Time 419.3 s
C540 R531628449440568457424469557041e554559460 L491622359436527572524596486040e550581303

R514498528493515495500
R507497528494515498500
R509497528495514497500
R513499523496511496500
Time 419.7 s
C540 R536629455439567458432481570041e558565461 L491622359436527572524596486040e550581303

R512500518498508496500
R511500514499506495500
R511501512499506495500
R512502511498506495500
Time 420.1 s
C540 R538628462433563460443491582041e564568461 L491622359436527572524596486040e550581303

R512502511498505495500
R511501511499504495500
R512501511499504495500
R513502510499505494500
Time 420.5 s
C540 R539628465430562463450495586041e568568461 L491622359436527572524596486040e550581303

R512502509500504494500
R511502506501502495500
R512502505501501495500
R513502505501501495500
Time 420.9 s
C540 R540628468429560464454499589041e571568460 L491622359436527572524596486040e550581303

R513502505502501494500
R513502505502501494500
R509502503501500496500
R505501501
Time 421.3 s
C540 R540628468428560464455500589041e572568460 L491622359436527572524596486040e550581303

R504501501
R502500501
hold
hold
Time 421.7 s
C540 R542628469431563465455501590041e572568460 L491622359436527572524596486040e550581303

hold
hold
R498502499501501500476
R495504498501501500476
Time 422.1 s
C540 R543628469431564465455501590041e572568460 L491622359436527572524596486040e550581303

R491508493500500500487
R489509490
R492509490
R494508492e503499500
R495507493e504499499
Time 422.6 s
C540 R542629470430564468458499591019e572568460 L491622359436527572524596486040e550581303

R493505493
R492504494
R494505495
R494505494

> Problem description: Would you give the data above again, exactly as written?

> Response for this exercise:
Time 419.3 s
C540 R531628449440568457424469557041e554559460 L491622359436527572524596486040e550581303

R514498528493515495500
R507497528494515498500
R509497528495514497500
R513499523496511496500
Time 419.7 s
C540 R536629455439567458432481570041e558565461 L491622359436527572524596486040e550581303

R512500518498508496500
R511500514499506495500
R511501512499506495500
R512502511498506495500
Time 420.1 s
C540 R538628462433563460443491582041e564568461 L491622359436527572524596486040e550581303

R512502511498505495500
R511501511499504495500
R512501511499504495500
R513502510499505494500
Time 420.5 s
C540 R539628465430562463450495586041e568568461 L491622359436527572524596486040e550581303

R512502509500504494500
R511502506501502495500
R512502505501501495500
R513502505501501495500
Time 420.9 s
C540 R540628468429560464454499589041e571568460 L491622359436527572524596486040e550581303

R513502505502501494500
R513502505502501494500
R509502503501500496500
R505501501
Time 421.3 s
C540 R540628468428560464455500589041e572568460 L491622359436527572524596486040e550581303

R504501501
R502500501
hold
hold
Time 421.7 s
C540 R542628469431563465455501590041e572568460 L491622359436527572524596486040e550581303

hold
hold
R498502499501501500476
R495504498501501500476
Time 422.1 s
C540 R543628469431564465455501590041e572568460 L491622359436527572524596486040e550581303

R491508493500500500487
R489509490
R492509490
R494508492e503499500
R495507493e504499499
Time 422.6 s
C540 R542629470430564468458499591019e572568460 L491622359436527572524596486040e550581303

R493505493
R492504494
R494505495
R494505494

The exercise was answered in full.